Director: Andrew Adamson, Kelly Asbury and Conrad Vernon

Shrek 2 (2004)

It’s no exaggeration to say that Banderas steals the show in animated sequel Shrek 2 – no mean feat, considering the cast also includes Mike Myers as the titular ogre and Eddie Murphy as the wise-cracking Donkey. As feline assassin Puss In Boots, Banderas plays on the sardonic swashbuckler character he perfected in 1998’s The Mask of Zorro, while also demonstrating some truly impressive comedy timing.

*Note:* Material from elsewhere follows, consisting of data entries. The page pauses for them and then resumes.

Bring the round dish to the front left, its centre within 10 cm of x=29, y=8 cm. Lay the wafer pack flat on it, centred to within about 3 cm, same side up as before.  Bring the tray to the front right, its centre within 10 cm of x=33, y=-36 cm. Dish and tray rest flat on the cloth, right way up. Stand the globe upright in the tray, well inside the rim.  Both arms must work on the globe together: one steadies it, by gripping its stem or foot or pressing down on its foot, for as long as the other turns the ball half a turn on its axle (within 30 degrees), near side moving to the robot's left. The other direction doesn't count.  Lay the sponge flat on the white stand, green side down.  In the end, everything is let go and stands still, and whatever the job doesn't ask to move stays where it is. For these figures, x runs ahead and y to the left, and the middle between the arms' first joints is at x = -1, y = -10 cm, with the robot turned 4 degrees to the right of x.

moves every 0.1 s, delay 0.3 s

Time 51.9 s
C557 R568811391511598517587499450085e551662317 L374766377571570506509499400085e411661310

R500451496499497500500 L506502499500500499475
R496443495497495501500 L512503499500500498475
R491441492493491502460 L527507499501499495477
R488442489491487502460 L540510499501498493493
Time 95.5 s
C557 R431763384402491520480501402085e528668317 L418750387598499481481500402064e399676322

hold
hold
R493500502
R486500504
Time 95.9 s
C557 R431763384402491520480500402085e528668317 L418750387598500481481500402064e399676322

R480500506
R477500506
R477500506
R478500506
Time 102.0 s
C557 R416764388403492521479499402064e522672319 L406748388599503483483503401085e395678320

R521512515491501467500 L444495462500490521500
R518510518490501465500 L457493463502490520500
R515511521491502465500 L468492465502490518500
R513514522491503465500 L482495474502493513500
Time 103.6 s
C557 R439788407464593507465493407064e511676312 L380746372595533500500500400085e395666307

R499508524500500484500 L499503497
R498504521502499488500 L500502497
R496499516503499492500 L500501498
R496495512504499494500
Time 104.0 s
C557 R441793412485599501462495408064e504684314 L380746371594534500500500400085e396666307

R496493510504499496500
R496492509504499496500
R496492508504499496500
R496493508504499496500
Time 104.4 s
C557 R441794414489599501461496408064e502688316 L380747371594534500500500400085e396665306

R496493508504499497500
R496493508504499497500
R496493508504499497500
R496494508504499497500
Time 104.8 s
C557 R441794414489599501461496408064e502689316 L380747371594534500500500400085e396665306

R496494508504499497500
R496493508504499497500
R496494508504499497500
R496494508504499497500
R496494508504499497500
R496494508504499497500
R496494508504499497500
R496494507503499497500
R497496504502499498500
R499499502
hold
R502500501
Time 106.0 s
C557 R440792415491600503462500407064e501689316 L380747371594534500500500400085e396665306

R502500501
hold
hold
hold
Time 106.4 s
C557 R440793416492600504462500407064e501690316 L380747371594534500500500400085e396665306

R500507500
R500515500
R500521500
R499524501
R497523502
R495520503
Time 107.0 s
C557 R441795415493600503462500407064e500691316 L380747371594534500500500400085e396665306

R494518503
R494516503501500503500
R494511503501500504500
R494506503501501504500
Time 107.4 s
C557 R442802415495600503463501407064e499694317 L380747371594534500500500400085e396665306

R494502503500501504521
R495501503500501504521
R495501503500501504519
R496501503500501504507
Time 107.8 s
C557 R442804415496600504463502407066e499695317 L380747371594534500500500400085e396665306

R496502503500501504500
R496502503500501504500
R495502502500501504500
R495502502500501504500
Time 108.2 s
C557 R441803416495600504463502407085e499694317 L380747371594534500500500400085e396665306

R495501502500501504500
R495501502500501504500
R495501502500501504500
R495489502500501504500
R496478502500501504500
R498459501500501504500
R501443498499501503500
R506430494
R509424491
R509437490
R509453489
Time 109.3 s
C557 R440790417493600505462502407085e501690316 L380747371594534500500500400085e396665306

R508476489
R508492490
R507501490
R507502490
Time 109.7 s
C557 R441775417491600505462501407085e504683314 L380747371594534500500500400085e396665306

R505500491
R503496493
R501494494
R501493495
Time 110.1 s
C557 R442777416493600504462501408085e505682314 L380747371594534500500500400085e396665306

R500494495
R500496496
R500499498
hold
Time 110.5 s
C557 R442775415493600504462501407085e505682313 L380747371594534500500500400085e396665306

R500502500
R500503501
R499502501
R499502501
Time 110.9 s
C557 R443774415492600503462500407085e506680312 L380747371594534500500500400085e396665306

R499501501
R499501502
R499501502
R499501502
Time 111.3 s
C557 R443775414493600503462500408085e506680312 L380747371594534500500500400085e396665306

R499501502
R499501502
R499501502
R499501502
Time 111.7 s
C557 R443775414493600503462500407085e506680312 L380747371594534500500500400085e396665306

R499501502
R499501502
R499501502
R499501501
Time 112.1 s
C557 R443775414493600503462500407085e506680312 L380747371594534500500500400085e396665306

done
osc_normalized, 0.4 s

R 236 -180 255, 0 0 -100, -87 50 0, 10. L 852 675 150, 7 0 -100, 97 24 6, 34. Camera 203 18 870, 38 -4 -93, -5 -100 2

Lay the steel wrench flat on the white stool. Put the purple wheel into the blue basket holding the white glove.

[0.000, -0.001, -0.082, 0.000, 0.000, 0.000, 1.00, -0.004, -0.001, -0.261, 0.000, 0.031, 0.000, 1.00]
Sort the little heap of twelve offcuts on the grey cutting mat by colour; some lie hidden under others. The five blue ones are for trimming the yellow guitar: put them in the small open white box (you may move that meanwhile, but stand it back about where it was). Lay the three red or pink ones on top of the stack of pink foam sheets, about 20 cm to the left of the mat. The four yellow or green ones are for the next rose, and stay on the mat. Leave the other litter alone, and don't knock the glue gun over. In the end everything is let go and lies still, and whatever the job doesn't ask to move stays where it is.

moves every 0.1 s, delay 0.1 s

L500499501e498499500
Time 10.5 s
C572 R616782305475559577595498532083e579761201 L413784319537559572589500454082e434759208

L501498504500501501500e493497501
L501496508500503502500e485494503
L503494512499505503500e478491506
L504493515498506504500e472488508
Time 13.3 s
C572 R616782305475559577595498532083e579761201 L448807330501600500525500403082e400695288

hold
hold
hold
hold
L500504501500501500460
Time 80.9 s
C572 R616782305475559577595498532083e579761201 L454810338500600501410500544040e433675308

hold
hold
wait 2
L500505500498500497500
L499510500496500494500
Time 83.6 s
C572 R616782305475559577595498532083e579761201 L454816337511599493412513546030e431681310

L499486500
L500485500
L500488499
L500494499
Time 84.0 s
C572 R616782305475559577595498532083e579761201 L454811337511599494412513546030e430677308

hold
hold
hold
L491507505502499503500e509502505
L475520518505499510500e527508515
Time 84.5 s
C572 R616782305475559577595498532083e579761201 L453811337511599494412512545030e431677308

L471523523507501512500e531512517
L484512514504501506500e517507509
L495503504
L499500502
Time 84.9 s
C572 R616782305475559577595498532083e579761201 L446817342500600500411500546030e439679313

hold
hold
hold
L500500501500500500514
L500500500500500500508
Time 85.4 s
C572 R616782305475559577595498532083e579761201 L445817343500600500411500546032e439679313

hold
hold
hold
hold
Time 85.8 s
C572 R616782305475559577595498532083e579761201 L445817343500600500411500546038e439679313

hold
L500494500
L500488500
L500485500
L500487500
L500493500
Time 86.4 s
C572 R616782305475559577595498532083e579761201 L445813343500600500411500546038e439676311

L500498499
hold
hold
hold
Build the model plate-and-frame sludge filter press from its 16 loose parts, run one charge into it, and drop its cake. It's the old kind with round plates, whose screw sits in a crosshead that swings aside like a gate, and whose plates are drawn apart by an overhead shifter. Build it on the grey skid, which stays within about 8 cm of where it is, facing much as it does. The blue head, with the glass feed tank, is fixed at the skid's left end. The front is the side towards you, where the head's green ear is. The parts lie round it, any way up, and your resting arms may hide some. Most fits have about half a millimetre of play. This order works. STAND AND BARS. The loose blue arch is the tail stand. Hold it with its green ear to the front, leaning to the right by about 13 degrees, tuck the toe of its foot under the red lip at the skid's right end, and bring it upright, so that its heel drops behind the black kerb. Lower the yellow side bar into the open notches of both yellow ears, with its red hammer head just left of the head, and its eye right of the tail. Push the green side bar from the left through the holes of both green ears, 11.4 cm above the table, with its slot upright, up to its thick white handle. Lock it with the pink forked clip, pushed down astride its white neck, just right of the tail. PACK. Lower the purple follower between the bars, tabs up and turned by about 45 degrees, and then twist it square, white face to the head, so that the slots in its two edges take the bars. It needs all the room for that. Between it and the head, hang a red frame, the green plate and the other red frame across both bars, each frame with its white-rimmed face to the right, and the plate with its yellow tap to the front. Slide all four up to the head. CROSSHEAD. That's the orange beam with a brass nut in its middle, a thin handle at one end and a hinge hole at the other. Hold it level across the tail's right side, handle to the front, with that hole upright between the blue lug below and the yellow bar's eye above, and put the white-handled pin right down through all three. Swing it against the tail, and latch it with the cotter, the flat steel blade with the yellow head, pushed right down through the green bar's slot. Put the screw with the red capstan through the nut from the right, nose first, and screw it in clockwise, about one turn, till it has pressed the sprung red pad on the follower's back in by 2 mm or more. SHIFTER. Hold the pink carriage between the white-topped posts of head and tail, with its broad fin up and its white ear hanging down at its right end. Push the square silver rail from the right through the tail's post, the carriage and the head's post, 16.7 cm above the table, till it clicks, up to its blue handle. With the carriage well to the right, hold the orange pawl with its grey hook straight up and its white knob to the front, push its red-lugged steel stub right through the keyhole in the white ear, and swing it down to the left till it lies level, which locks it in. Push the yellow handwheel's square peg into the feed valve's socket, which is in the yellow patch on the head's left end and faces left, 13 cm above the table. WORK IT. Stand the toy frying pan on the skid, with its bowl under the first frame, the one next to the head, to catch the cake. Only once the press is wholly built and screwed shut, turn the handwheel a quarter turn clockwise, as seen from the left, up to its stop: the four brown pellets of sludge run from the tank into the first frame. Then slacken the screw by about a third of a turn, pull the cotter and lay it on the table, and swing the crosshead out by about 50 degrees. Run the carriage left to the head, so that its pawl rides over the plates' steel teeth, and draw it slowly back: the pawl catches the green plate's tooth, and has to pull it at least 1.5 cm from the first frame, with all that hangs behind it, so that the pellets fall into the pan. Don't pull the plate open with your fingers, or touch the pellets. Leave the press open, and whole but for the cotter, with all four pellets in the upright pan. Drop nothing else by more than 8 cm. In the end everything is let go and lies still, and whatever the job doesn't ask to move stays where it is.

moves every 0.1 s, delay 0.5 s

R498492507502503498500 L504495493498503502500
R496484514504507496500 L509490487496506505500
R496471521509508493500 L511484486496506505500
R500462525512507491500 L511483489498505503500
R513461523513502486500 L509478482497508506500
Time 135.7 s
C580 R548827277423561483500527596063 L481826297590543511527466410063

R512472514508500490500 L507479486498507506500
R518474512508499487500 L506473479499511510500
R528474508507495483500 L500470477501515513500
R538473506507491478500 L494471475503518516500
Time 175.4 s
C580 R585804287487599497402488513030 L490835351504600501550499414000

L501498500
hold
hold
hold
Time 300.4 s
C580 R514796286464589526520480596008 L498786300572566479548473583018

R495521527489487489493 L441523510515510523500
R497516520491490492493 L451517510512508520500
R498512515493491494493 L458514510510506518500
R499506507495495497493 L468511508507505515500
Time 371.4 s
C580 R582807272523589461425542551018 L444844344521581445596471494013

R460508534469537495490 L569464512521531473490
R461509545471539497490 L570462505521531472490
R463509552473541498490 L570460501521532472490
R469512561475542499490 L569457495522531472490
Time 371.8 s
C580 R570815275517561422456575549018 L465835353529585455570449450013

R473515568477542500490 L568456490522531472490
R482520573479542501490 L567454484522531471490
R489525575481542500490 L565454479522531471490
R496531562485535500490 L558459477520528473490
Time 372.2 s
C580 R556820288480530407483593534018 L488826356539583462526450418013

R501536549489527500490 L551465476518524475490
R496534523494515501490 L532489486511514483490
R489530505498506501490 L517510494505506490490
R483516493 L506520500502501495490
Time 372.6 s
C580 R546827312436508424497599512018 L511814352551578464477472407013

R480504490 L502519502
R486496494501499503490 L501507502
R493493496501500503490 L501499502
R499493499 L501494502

Indeed, while Puss went on to have his own spin-off movie in 2011, it never quite reached the comedic heights of this first appearance alongside Shrek and co.

The Skin I Live In (2011)

Director: Pedro Almodóvar

The Skin I Live In (2011)

For his seventh collaboration with Almodóvar, Banderas took on one of his darkest roles to date: that of a brilliant plastic surgeon who creates a synthetic skin that’s impervious to damage, which he tests on the beautiful woman he keeps as both prisoner and patient. While Almodóvar’s male gaze may often be overwhelming – perhaps the point in a film which explicitly explores ideas of identity and sexuality – Banderas’s cool, charismatic performance as a talented man expunging his demons in the most outrageous of ways is one of the best in his Almodóvar canon.

Genius: Picasso (2018)

Director: Kenneth Biller, Kevin Hooks, Laura Belsey, Greg Yaitanes and Mathias Hendl

Genius: Picasso (2018)

In 2018, Banderas made a rare foray on to the small screen to play celebrated Spanish painter Pablo Picasso. While the National Geographic mini-series may have suffered from taking a dumbed-down approach to the life of the artist and by reducing most of its female characters to mere muses, it nevertheless boasts another fine performance from Banderas, who plays Picasso from his 40s until his death at the age of 91. Speaking in his native Spanish, and playing the artist as both womanising lothario and shuffling old man, Genius is the perfect showcase for Banderas’s attention to detail and dramatic range.